Com o projeto “No Filtro”, Kemmy admite que se descobriu ainda mais como ser humano e artista. Inspirada no pai poeta, várias vezes premiado no Festival de Música e Poesia de Paranavaí (Femup), ganhou coragem para escrever poemas e publicá-los com seus desenhos. “Desanimei muitas vezes e tive bloqueios criativos, uma descrença no que faço. Mas foram nesses momentos difíceis que encontrei pessoas me apoiando e falando para eu não desistir. Uma frase que sempre trago comigo é do Vinicius de Moraes: ‘A arte não ama os covardes’. É bem isso. Quem vive neste mundo precisa de coragem para se arriscar e amar o que faz”, defende.

Trabalho inspirado em imagem e frase de Charles Bukowski (Foto: Kemmy Fukita)

“Eu o admiro muito, tanto que um dos meus poemas prediletos é ‘O Pássaro Azul’” (Foto: Kemmy Fukita)

Além de artista, Kemmy Fukita é estudante de moda. Perto de se graduar, não pensa em atuar como estilista. Quer trabalhar com ilustração de moda, se desvinculando da criação de roupas. “Quero futuramente conciliar a ilustração de moda com o aspecto social, pouco valorizado”, confidencia. Sem nunca ter estudado desenho, Kemmy é autodidata, porém acredita que o curso de moda a ajudou a desenvolver habilidades específicas, como se aperfeiçoar no desenho de mãos e pés.

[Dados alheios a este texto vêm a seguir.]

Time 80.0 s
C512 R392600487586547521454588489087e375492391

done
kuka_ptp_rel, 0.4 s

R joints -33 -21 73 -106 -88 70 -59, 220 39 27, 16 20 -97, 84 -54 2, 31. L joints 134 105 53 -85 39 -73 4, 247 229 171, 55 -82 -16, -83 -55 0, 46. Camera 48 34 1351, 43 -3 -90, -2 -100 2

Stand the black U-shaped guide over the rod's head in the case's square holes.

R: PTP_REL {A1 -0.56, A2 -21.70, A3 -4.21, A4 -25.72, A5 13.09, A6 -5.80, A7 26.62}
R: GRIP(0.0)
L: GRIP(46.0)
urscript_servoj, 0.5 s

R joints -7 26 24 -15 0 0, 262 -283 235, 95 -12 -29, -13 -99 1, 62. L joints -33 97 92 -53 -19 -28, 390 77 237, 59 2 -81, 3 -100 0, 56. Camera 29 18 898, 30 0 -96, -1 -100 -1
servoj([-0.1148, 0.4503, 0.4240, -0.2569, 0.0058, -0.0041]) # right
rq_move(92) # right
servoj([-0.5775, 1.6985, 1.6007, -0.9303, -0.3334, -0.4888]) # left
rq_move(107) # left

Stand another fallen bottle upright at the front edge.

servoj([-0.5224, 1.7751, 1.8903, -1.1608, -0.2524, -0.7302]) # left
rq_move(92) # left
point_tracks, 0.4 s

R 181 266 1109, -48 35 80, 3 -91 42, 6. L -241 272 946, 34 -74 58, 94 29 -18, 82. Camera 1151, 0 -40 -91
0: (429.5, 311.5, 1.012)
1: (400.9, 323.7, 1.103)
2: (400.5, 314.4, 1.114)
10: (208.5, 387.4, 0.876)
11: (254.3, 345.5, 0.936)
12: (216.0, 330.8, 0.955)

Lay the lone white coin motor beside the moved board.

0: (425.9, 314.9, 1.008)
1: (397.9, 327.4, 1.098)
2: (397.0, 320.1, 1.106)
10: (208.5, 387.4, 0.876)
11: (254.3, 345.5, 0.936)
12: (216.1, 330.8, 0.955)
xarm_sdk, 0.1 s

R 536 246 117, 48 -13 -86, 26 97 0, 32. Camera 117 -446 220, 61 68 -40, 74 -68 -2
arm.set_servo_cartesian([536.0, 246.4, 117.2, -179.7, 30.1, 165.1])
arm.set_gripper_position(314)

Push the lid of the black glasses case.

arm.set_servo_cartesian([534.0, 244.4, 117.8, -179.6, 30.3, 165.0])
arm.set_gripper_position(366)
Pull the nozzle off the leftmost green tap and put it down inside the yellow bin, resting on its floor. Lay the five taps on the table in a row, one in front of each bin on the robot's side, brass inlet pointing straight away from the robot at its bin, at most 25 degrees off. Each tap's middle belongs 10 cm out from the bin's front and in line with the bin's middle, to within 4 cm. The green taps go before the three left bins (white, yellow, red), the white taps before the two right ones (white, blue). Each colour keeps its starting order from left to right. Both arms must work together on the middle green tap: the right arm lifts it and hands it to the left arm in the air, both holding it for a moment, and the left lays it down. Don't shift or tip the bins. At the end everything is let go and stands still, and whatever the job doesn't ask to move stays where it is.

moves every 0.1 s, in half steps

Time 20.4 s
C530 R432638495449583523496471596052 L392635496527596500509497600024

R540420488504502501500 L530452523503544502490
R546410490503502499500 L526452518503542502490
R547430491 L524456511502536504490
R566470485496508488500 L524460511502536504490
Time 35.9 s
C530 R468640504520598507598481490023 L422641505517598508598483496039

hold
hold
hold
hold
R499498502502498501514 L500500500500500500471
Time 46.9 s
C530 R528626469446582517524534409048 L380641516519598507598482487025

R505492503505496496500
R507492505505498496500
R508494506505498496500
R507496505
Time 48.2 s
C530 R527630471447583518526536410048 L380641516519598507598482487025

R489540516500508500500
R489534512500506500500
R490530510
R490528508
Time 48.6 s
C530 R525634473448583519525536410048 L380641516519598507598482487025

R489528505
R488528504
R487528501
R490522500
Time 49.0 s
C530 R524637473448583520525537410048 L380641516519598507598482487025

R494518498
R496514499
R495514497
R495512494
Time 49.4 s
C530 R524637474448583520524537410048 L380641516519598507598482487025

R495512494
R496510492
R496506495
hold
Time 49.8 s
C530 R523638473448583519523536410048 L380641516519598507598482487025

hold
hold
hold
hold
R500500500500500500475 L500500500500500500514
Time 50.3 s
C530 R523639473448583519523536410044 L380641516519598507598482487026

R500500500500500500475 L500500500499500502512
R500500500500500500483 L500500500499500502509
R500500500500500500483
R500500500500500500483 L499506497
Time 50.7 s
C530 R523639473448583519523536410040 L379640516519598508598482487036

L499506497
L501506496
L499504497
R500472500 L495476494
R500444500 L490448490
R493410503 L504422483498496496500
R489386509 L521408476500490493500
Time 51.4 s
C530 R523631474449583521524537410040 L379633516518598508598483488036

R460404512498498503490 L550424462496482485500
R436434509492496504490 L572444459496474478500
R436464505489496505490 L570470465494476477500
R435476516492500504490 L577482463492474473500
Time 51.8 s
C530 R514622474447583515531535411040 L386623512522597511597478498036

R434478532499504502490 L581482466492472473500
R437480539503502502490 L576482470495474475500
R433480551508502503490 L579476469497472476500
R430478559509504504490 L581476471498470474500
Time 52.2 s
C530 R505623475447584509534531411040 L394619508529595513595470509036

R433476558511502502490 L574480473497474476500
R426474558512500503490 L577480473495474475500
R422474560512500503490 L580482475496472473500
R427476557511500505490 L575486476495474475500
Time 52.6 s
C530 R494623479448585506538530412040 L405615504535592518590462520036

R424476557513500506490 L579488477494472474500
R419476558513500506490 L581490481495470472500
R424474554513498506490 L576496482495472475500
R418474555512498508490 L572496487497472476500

A primeira experiência desenhando foi aos 13 anos, quando decidiu reproduzir os personagens da Turma da Mônica, de Mauricio de Sousa. “Só que não eram tão realistas. Ao longo dos anos fui testando outros materiais além do papel comum. Tive a ideia de pintar desenhos minúsculos em hashi e deu certo. Também fiz isso em pratinhos de papelão, usando tinta guache e palitinhos de dente. Eu era revoltada com pincéis”, conta rindo.

A página “No Filtro”, criada por Kemmy em 2015, se aproxima dos nove mil seguidores. A ilustradora justifica que a crescente popularidade é resultado da divulgação de um de seus trabalhos em uma página de música do Facebook. “E também a uma encomenda feita pelo presidente da Fundação Cultural de Paranavaí, Amauri Martineli. Tudo isso foi de grande importância e eu não esperava, nem tinha noção de que tantas pessoas valorizariam a minha arte”, comemora.